The flowers can be either solitary or in an inflorescence of 2 to 4 medium-sized flowers. Each flower has 5 sepals that are about 2 to 3 mm long and 4 to 6 mm wide, the calyx is covered with small, white or translucent hairs, and has 5 yellow, obovate, petals that are about 4 to 5 mm long and 2 to 4 mm wide. Each flower has about 20–30 stamens with filaments that are smooth. Further, it has ovate nectaries, a hairy receptacle that is 3 to 5 mm long, about 60 to 80 apocarpous (free) carpels. There is only one ovule and stigma per ovary, the styles are straight, and the fruit stalk, 4 to 7 mm long, is dry.

== Distribution and habitat ==
Allen's buttercup lives in North America, primarily in low-arctic areas. Its distribution in Canada is limited to Labrador, Nunavut, Quebec and the Arctic Archipelago. Unfortunately, its range is decreasing at this time.

Ranunculus allenii is a perennial plant that grows mainly in wet environments, for example, wet meadows, marshes, and streams. However, it occasionally inhabits gravelly and sandy sites with little organic soil.
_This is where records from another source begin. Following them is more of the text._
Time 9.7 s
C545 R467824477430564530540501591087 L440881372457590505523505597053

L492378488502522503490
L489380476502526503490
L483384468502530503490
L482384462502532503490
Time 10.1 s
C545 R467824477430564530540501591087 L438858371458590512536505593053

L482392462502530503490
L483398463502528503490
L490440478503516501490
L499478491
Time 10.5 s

== Importance to humans ==
There is little-to-no information on human use of Allen's buttercup, perhaps because it is poisonous and may cause skin irritations, as is characteristic of several other members of the genus Ranunculus. Other members of the Ranunculaceae are also known to cause chemical burns by acting as DNA polymerase inhibitors.
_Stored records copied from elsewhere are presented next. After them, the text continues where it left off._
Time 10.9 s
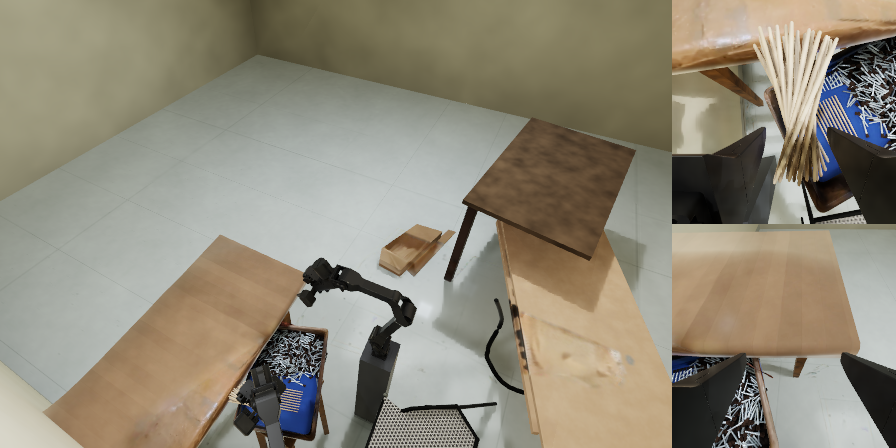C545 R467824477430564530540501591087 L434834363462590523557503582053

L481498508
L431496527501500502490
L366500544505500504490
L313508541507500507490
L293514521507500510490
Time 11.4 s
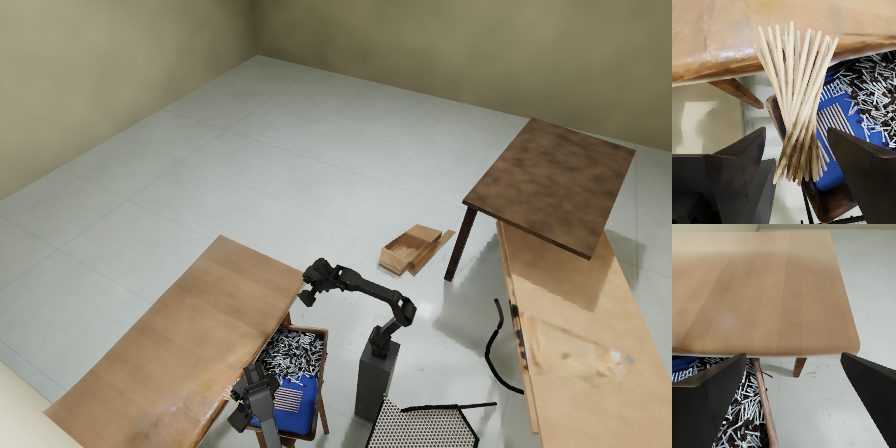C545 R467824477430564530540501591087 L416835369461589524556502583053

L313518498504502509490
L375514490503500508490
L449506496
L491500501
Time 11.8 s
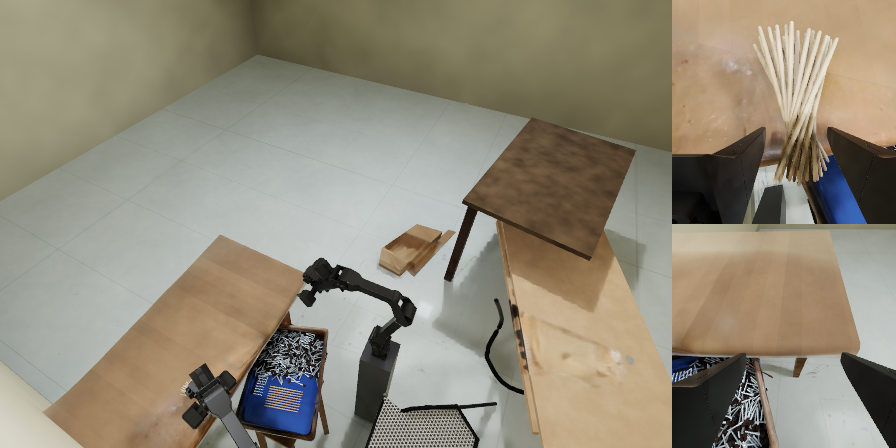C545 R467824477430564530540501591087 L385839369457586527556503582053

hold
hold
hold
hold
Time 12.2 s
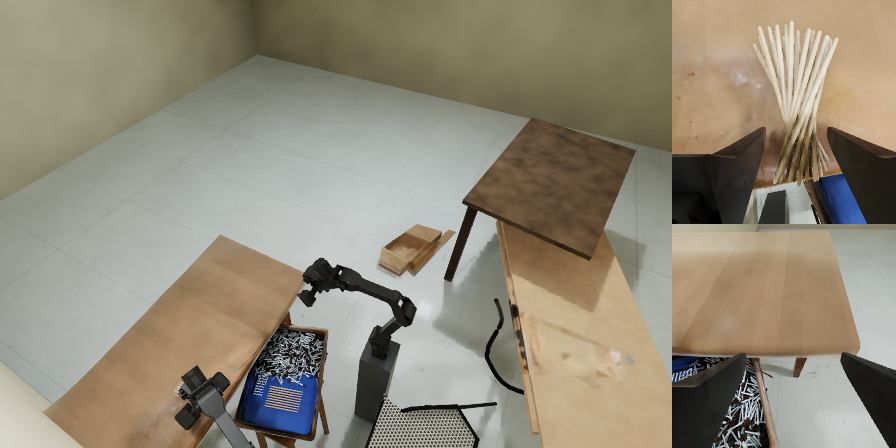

Aside from these potentially harmful effects, this plant may have been used as a traditional medicine. Aboriginal peoples of British Columbia used buttercup leaves and juice for treating for boils, skin sores, muscular pain, colds and respiratory ailments. The leaves and juice of Bulbous buttercup, which is also a member of the Ranunculaceae, have similarly been used for medical purposes and the root is edible after it is boiled.
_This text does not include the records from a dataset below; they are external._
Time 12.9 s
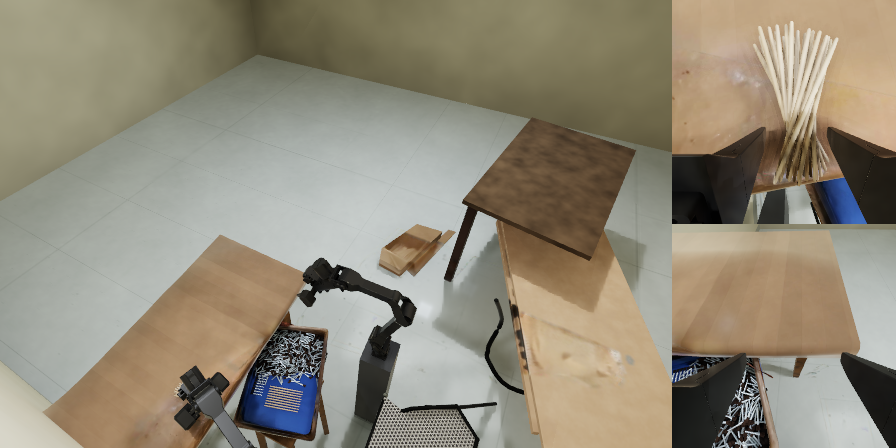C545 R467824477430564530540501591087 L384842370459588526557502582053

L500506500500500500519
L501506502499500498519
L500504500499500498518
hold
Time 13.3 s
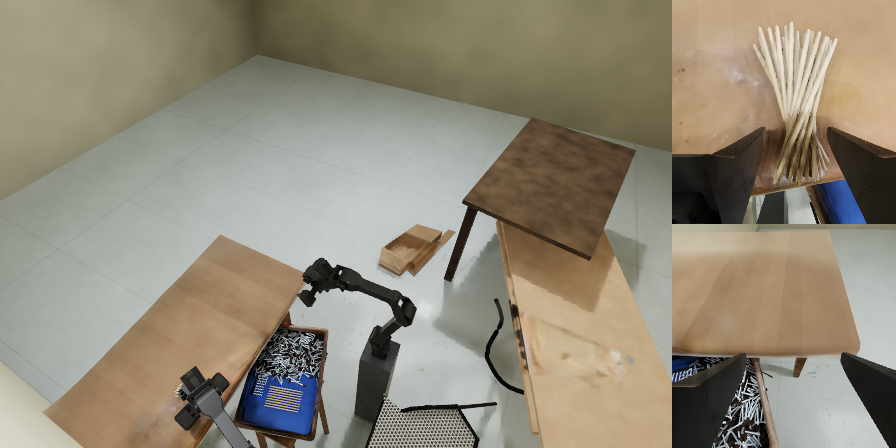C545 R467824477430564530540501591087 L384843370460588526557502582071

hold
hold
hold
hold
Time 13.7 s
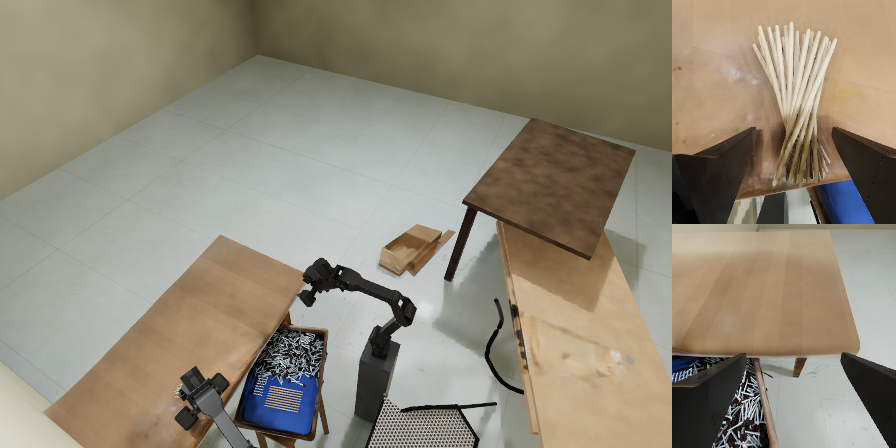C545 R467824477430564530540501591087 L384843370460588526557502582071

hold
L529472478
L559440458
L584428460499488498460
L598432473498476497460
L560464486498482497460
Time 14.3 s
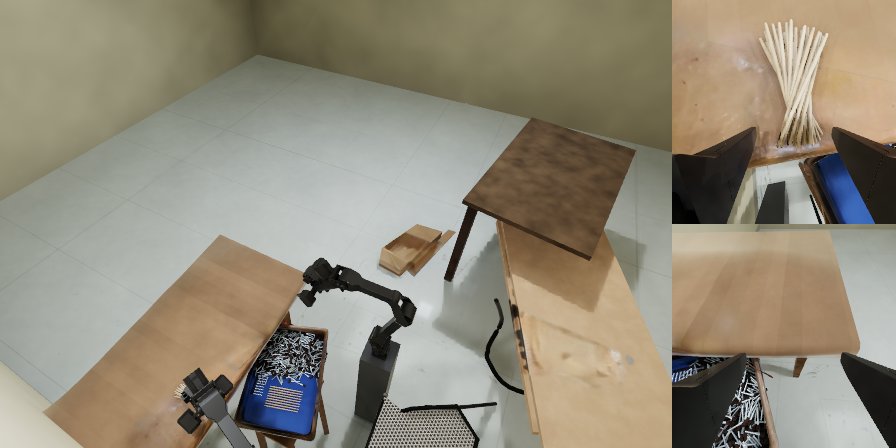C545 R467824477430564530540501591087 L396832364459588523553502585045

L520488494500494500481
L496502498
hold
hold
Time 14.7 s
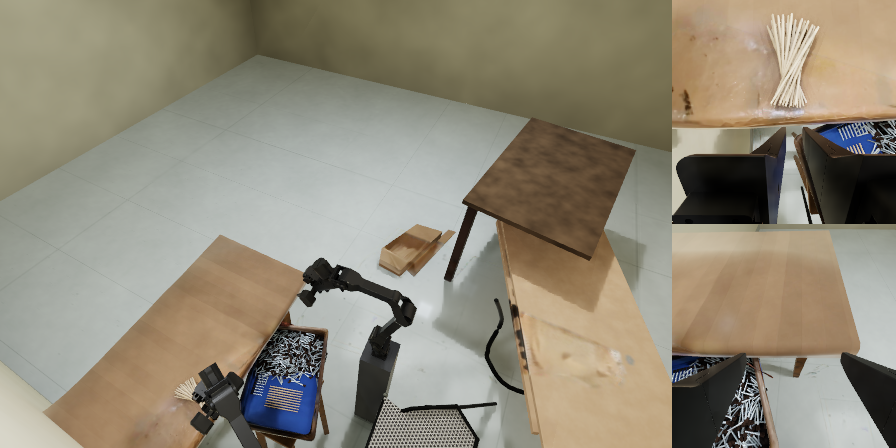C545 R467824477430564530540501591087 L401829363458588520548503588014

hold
== Importance to ecosystem (family Ranunculaceae) ==
Due to the structure of the buttercup flowers, they are often pollinated by insects. Their petals have lines that direct insect pollinators to the nectar, while directing them across the sticky pollen grains The time of year that they bloom also plays a role in which insects will pollinate them; other members of the Ranunculaceae flower in mid-July. The Ranunculaceae also reproduce by agamospermy, the production of seeds asexually, which ensures that these plants can quickly fill habitats if a single parent plant colonizes.

== Conservation ==
Ranunculus allenii is listed on the Natureserve Global Conservation Status as G3 or vulnerable. This means it is at moderate risk of extinction owing to its restricted range, relatively few populations (<80), recent and widespread declines, or other factors. Allen's Buttercup is also listed as a candidate by the Committee on the Status of Endangered Wildlife in Canada (COSEWIC).

This plant grows primarily in a protected area. Allen's Buttercup is in the GAP 1 and GAP 2 categories of lands, which means that lands are explicitly protected for biodiversity, which will be beneficial for future survival of this plant.

== Other information ==
Chromosome information: 2n = 32. Polyploidy levels have been recorded at 2N–12N.